The Interview-Friendly Explanation

In Spring Boot, the embedded servlet container receives the HTTP request first. Filters may run before the request reaches Spring MVC. Then DispatcherServlet acts as the front controller. It uses HandlerMapping to find the right controller method and HandlerAdapter to invoke it. The controller usually delegates to services, and the returned value is converted into an HTTP response.

Where Filters, Interceptors, and Controllers Fit

Filter

Runs before the request reaches DispatcherServlet. Good for servlet-level concerns like security, CORS, logging, and request wrapping.

Interceptor

Runs inside Spring MVC, around controller execution. Good for MVC-aware preHandle, postHandle, and afterCompletion logic.

Controller

Handles the application endpoint. It should translate HTTP input into application calls, not contain all business logic.

Common Beginner Mistake

Many people think the request goes directly from the browser to the controller.

Beginner Mental Model

Browser → Controller

This is easy to remember, but it hides most of what Spring MVC is doing.

Better Mental Model

Request
Filters
DispatcherServlet
Controller Method
Response

This shows the infrastructure around the controller and sounds much stronger in interviews.

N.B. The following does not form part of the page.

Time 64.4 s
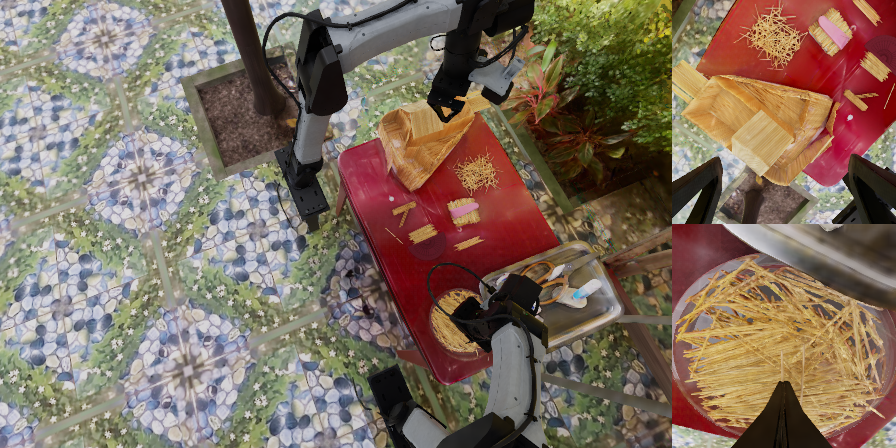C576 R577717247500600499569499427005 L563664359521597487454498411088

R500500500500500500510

That simplified view is okay at first, but in interviews you should show that you understand the hidden infrastructure around the controller.

Simple Controller Example

java
@RestController
@RequestMapping("/api/products")
public class ProductController {

    private final ProductService productService;

    // constructor injection
    public ProductController(ProductService productService) {
        this.productService = productService;
    }

    @GetMapping("/{id}")
    public ProductResponse getProduct(@PathVariable Long id) {
        return productService.getProduct(id);
    }
}

When a request hits /api/products/10, Spring maps it to this controller method, extracts 10 as the path variable, invokes the method, and serializes the returned object.

What Makes This Page Different

The useful part is not memorizing the component names. The useful part is knowing what kind of work happens at each stage.

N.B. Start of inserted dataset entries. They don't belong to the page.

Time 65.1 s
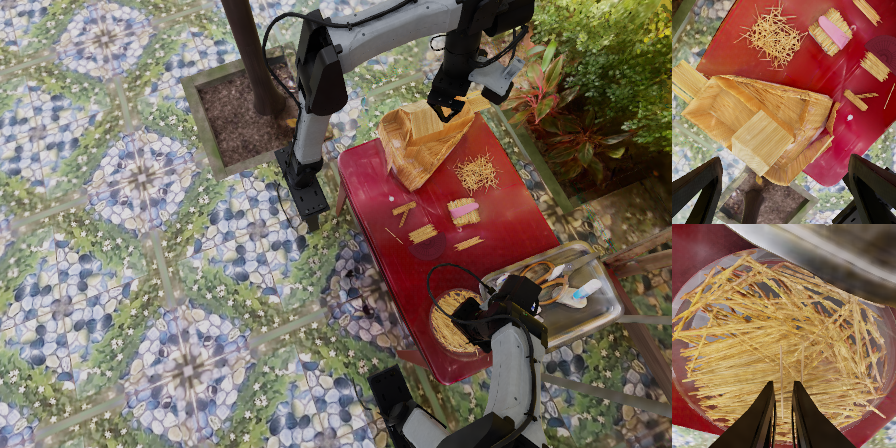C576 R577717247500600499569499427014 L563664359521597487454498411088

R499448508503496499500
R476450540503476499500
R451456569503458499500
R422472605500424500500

A senior-level explanation should connect the request lifecycle to real production concerns: authentication, logging, metrics, exception handling, validation, serialization, controller design, and service-layer boundaries.

Common Interview Follow-Ups

Is DispatcherServlet created by my controller?

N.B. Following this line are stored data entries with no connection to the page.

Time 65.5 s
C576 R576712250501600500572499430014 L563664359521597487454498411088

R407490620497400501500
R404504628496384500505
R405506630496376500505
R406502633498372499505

No. DispatcherServlet is part of Spring MVC infrastructure. It receives requests and dispatches them to controllers.

Do filters run before controllers?

Yes. Servlet filters run before the request reaches the Spring MVC controller path.

What finds the controller method?

HandlerMapping finds the matching handler based on URL, HTTP method, and mapping annotations.

What converts Java objects to JSON?

Spring uses HTTP message converters, commonly Jackson-based JSON conversion in typical REST APIs.

Where should business logic live?

Usually in the service/domain layer, not directly inside controllers.

Final Takeaway

A Spring Boot request is a pipeline. The controller is important, but it is only one stop. Strong candidates understand the whole path: container → filters → DispatcherServlet → mapping → controller → service → response conversion → response back to client.